Wir Sozialdemokraten stehen ohne Wenn und Aber zum Kampf gegen den internationalen Terrorismus. Hier aber ist die Frage, ob die geplante Operation gegen den Irak von diesem Auftrag überhaupt noch gedeckt ist. Darum sagen wir Nein. Man hat uns vorgeworfen, Deutschland damit international zu isolieren. Um diesen Vorwurf ist es, wie man in der Presse verfolgen kann, sehr still geworden; denn wenn wir die internationale Agenda betrachten, kann von einer Isolierung Deutschlands überhaupt nicht die Rede sein.

Die Position der Bundesregierung und der SPD ist völlig klar. Lassen Sie mich auch Folgendes klar festhalten: Egal, ob man diese Position in allen Punkten und mit sämtlichen Zungenschlägen teilt oder nicht, sie ist weiß Gott keine Position, für die man sich zu schämen hätte.

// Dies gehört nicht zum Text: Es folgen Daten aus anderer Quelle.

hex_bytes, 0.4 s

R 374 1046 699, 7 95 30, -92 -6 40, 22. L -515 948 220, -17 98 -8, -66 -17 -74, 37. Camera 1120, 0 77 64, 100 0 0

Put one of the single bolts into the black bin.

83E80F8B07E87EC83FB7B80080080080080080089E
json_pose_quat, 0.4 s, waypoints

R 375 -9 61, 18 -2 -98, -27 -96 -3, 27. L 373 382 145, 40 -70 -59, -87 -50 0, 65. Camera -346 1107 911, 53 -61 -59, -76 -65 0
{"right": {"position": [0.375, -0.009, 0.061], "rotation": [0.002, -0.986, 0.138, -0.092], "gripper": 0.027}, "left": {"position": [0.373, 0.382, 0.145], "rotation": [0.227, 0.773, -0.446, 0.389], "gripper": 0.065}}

Die Politik der Bundesregierung und der SPD kann sich in der Irak-Frage auf die überwiegende Zustimmung der Menschen in diesem Lande stützen. Wenn es Ihnen wirklich um den Frieden geht, Kolleginnen und Kollegen der PDS-Fraktion, dann sollten Sie auch darüber froh sein, dass Deutschland seine Position so klar und unzweideutig vertritt.

(Zuruf von der PDS: Sind wir doch!)

Sie werden den knappen Ausgang der Bundestagswahl noch in Erinnerung haben und sich leicht vorstellen können, dass dies auch anders hätte sein können. Gerade weil unsere Haltung als Sozialdemokraten in dieser schwerwiegenden Frage von Krieg und Frieden so eindeutig ist, habe ich keine Lust, hier irgendwelche Spielchen mitzuspielen und über von der PDS-Fraktion hingehaltene Stöckchen zu springen.

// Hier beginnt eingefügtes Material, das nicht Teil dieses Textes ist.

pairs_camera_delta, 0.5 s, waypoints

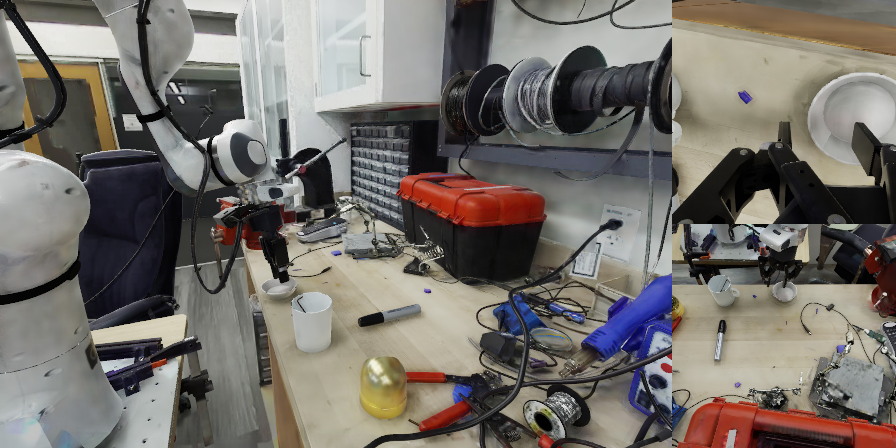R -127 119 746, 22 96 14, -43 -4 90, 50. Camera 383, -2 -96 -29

Wir haben es in dieser Frage in keiner Weise nötig, hier demonstrativ vor Ihnen den Hut zu ziehen oder uns von Ihnen über unsere Friedenspolitik belehren zu lassen.

(Zuruf von der PDS: Das hat niemand getan!)

Ich halte das auch für einen völlig unangemessenen Umgang mit einem bitterernsten Thema.

(Frau Osten [PDS]: Sie liegen total daneben!)

Es erstaunt mich schon, dass der Prignitzer Appell nach den einleitenden Worten plötzlich nur in zwei Dinge mündet, die mit dem Thema - das geben Sie wohl zu - nur bedingt etwas zu tun haben: die Spürpanzer in Kuweit und die Verweigerung der Überflugrechte. Die Spürpanzer stehen in Kuweit nicht im Rahmen des Aufmarsches gegen den Irak, sondern im Rahmen der Operation „enduring freedom“, und zwar eindeutig gedeckt durch die Resolution der UNO und die Beschlussfassung des Deutschen Bundestages.

Wenn Sie, liebe Kollegen von der PDS, nicht nur keinen Krieg gegen den Irak wollen, sondern auch aus dem Kampf gegen den internationalen Terrorismus aussteigen wollen, können Sie das hier offen sagen. Dazu jedoch werden Sie von uns hoffentlich keine Zustimmung erwarten.